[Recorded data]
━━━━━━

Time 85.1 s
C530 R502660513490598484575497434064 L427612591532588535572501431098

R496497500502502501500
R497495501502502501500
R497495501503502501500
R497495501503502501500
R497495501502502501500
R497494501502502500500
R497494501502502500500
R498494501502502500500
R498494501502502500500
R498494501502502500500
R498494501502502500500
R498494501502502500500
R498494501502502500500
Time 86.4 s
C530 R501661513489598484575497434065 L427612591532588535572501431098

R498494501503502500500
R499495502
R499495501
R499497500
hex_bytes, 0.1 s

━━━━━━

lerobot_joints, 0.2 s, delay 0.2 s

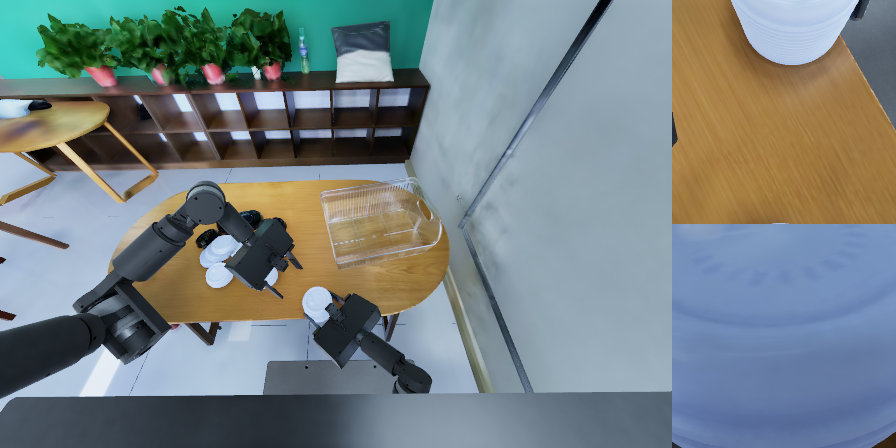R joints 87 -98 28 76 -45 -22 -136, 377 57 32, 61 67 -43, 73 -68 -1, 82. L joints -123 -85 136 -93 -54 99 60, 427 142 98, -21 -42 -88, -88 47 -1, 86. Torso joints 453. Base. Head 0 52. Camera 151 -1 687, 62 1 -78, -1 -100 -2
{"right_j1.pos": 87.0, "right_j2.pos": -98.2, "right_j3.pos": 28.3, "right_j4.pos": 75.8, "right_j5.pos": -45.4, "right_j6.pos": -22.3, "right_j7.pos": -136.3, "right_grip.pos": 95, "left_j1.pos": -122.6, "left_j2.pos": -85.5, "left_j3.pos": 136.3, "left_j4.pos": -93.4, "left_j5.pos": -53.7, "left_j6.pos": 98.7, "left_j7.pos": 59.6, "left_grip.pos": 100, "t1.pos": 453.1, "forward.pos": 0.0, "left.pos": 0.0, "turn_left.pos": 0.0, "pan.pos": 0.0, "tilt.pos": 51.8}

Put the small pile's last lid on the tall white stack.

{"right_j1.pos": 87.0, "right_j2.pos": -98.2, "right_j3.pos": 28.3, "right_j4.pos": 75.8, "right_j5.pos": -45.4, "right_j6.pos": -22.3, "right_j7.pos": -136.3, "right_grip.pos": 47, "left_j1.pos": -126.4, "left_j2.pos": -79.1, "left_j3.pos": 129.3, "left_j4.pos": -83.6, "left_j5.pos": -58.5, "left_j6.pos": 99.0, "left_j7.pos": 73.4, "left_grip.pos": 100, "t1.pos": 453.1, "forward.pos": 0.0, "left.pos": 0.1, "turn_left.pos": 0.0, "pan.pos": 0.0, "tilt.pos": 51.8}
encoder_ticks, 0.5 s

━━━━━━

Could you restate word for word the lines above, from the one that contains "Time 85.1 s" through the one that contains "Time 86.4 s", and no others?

Time 85.1 s
C530 R502660513490598484575497434064 L427612591532588535572501431098

R496497500502502501500
R497495501502502501500
R497495501503502501500
R497495501503502501500
R497495501502502501500
R497494501502502500500
R497494501502502500500
R498494501502502500500
R498494501502502500500
R498494501502502500500
R498494501502502500500
R498494501502502500500
R498494501502502500500
Time 86.4 s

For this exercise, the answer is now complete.